In Situ Synthesis of Branched Block Copolymer Assemblies via RAFT Dispersion Polymerization Using Branched Macro‐RAFT Agents†

Abstract

Comprehensive SummaryHere, we demonstrate the use of branched macromolecular reversible addition‐fragmentation chain transfer (macro‐RAFT) agents in RAFT dispersion polymerization, to access branched block copolymers as well as well‐defined branched block copolymer assemblies. Two types of branched macro‐RAFT agents were first synthesized by using either a monofunctional chain transfer monomer or a difunctional chain transfer monomer in RAFT polymerization, and subsequently utilized in RAFT dispersion polymerization.
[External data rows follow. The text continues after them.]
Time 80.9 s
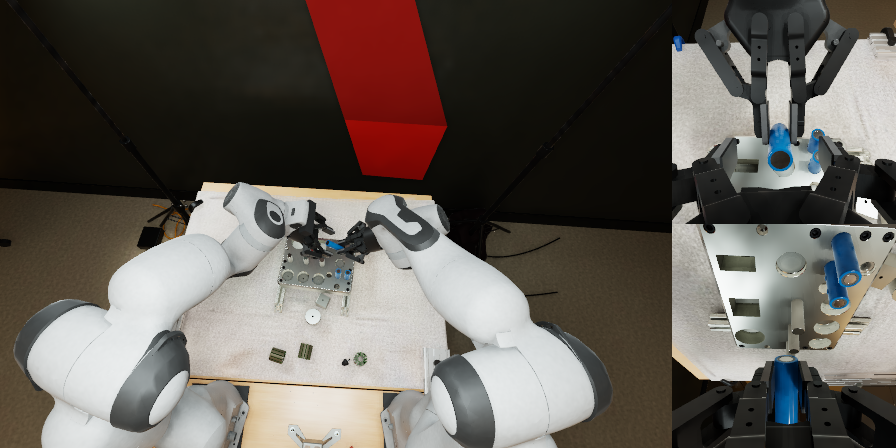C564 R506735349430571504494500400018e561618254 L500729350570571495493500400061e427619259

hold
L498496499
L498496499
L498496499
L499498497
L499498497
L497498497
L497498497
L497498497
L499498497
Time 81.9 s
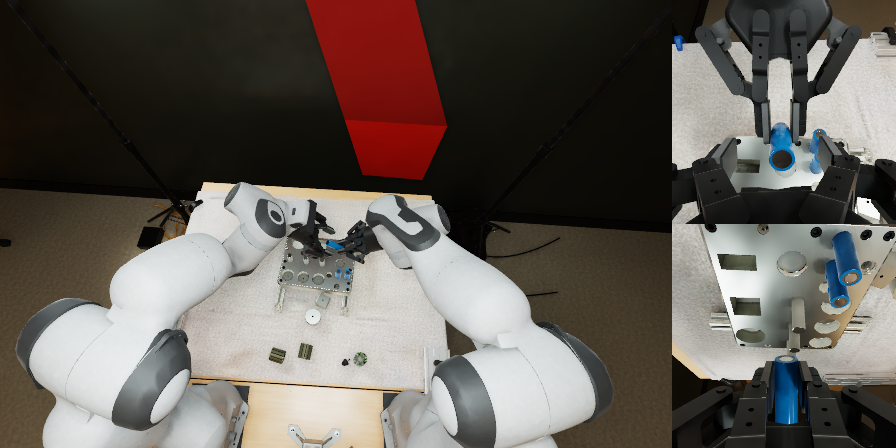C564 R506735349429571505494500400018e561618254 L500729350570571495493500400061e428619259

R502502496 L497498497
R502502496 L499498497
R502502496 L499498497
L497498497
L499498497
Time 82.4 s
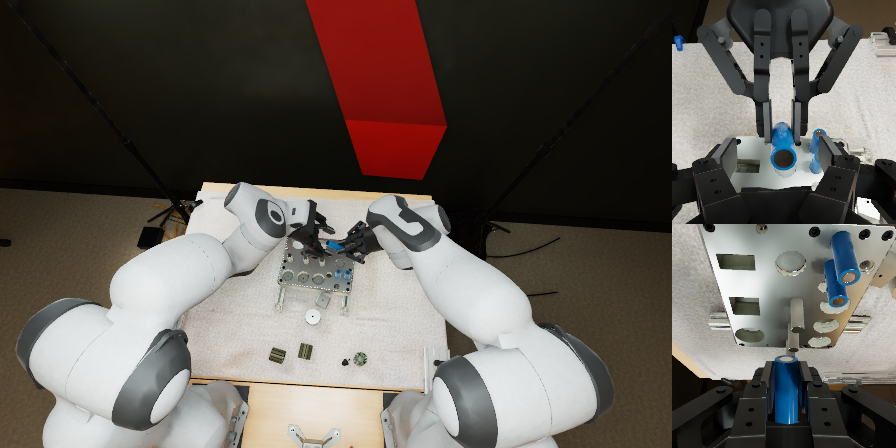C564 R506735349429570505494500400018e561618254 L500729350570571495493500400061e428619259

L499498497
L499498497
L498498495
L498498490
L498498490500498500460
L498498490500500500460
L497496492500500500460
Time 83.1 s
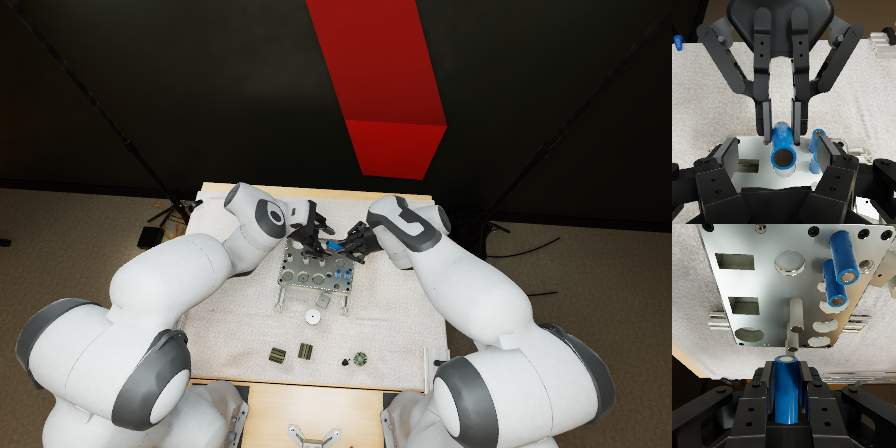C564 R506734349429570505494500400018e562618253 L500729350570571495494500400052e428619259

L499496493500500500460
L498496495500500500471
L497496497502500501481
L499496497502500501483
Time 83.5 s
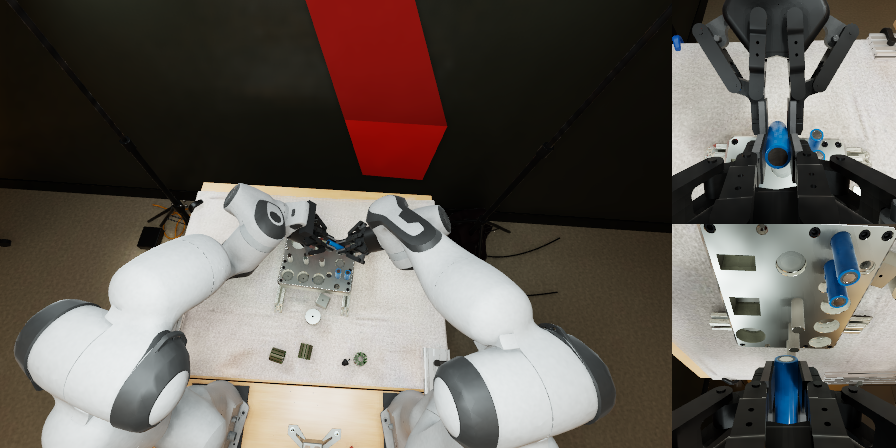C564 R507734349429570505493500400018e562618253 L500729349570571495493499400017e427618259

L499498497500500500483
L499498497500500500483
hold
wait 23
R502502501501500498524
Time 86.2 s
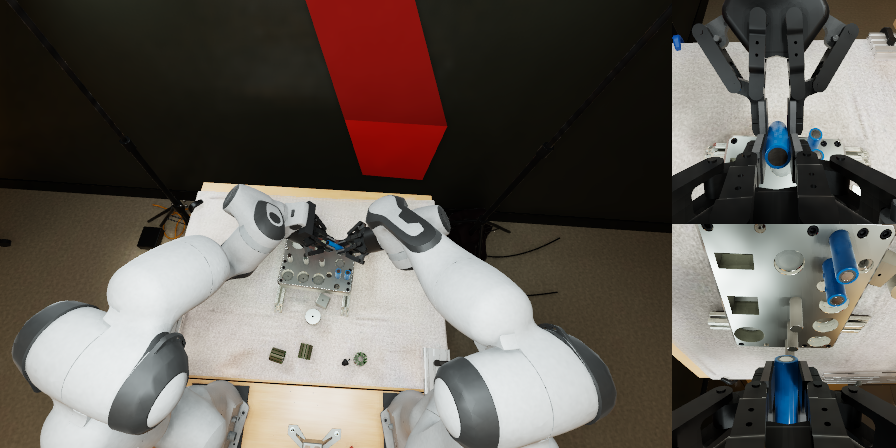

It was found that only branched macro‐RAFT agents synthesized from the difunctional chain transfer monomer could lead to colloidally stable assemblies with well‐defined morphologies. Reaction conditions including monomer concentration, degree of polymerization (DP) of the core‐forming block, and DP of the solvophilic segment on morphologies of branched block copolymer assemblies were investigated in detail. Size exclusion chromatography (SEC) analysis further confirmed the successful formation of branched block copolymers by using branched macro‐RAFT agents. This work on the synthesis of branched block copolymer assemblies by RAFT dispersion polymerization offers new opportunities for the rational design of polymer assemblies with well‐defined structures.